On the other hand, quantitative analysis of solvents, monomers, etc. remaining in plastics is useful for product quality control and process control. However, when analyzing trace amounts of residual solvents in plastics, unlike ordinary liquid organic solvents,
It is necessary to accurately separate residual solvents from plastics before analyzing them.

As a method for analyzing solvents and the like remaining in such plastics, a weight reduction method is known in which a plastic sample is heated and vaporized components are analyzed by reducing the weight of the sample. Although this method is simple, the composition of vaporized components is not clear, trace components cannot be detected, and volatile components other than solvents, such as water, plasticizers, sublimable components, etc., are included. Analysis accuracy decreases significantly. Further, there are problems in that heating conditions tend to vary, it is difficult to control the heating temperature, and analysis requires a long time.

Analysis by gas chromatography is also widely used. In this method, a sample is dissolved in a predetermined organic solvent, the sample solution is introduced into a gas chromatography analyzer, and components in the sample can be separated using a column together with a carrier gas. Furthermore, since the components in the sample are analyzed based on the detection data of the internal standard sample, the accuracy of analysis can be improved and complete automation is also possible. However, since this method uses an organic solvent, various problems arise. That is, since plastic is a polymer, it not only takes a long time to dissolve the sample, for example, one day or more even under heating conditions of about 35° C., but also a long time is required for one measurement. Therefore, it is difficult to measure a large number of samples easily and within a short time. Furthermore, depending on the type of plastic, there may not be an appropriate organic solvent to dissolve the plastic. Furthermore, although this gas chromatography utilizes differences in migration speed based on adsorption to the stationary phase packed in the column and differences in distribution coefficients, separation characteristics vary based on molecular weight, molecular structure, functional groups, etc. For similar components, such as ethanol and isopropanol, the retention time,
The holding volumes are close to each other or overlap, making it impossible to accurately detect each component in the sample.

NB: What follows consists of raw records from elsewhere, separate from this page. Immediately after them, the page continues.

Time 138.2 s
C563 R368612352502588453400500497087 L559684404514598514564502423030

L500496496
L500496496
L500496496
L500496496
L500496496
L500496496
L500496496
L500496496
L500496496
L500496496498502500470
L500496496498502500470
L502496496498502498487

Moreover, since it is necessary to use a large excess amount of the sample dissolution solution, the concentration of components in the sample, especially trace components, becomes relatively small, and detection accuracy also decreases. Therefore, it may not be possible to accurately analyze solvents and the like remaining in plastics and the like. Furthermore, since it is necessary to use a sample dissolution solution and an internal standard sample, column selection is restricted.

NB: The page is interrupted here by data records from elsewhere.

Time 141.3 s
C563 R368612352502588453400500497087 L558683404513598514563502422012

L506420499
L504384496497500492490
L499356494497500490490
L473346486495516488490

Also known is a heating vaporization device that vaporizes a solvent or the like in a sample using a heating means without using an organic solvent.

Therefore, it is also conceivable to combine a heating vaporizer and a gas chromatography analyzer and analyze the vaporized components vaporized by the heat vaporizer with the gas chromatography analyzer.

FIG. 3 is a schematic configuration diagram showing an analysis device that combines a heating vaporization device and a gas chromatography analysis device. The above heating vaporization device consisting of a Curie point pyrolyzer (
31) includes a sample introduction section (32) for introducing a sample, a heating section (33) for heating the sample introduced from the sample introduction section (32), and a heating section (33) for heating the sample that has been vaporized in the heating section (33). a first carrier gas line (37) that transports the components together with the carrier gas to the gas chromatography analyzer (43);
It has

Note that the heating section (33) is constituted by an electromagnetic induction heating furnace in order to instantaneously heat the sample efficiently and accurately. The electromagnetic induction heating furnace is composed of an induction coil (34), a high frequency generator (35), and a controller (36). Further, the flow rate of the carrier gas in the first carrier gas line (37) is adjusted by a flow meter (not shown). Further, the line between the heating vaporizer (31) and the gas chromatography analyzer (43) among the first carrier gas lines (37) is maintained at a predetermined temperature by a ribbon heater (38).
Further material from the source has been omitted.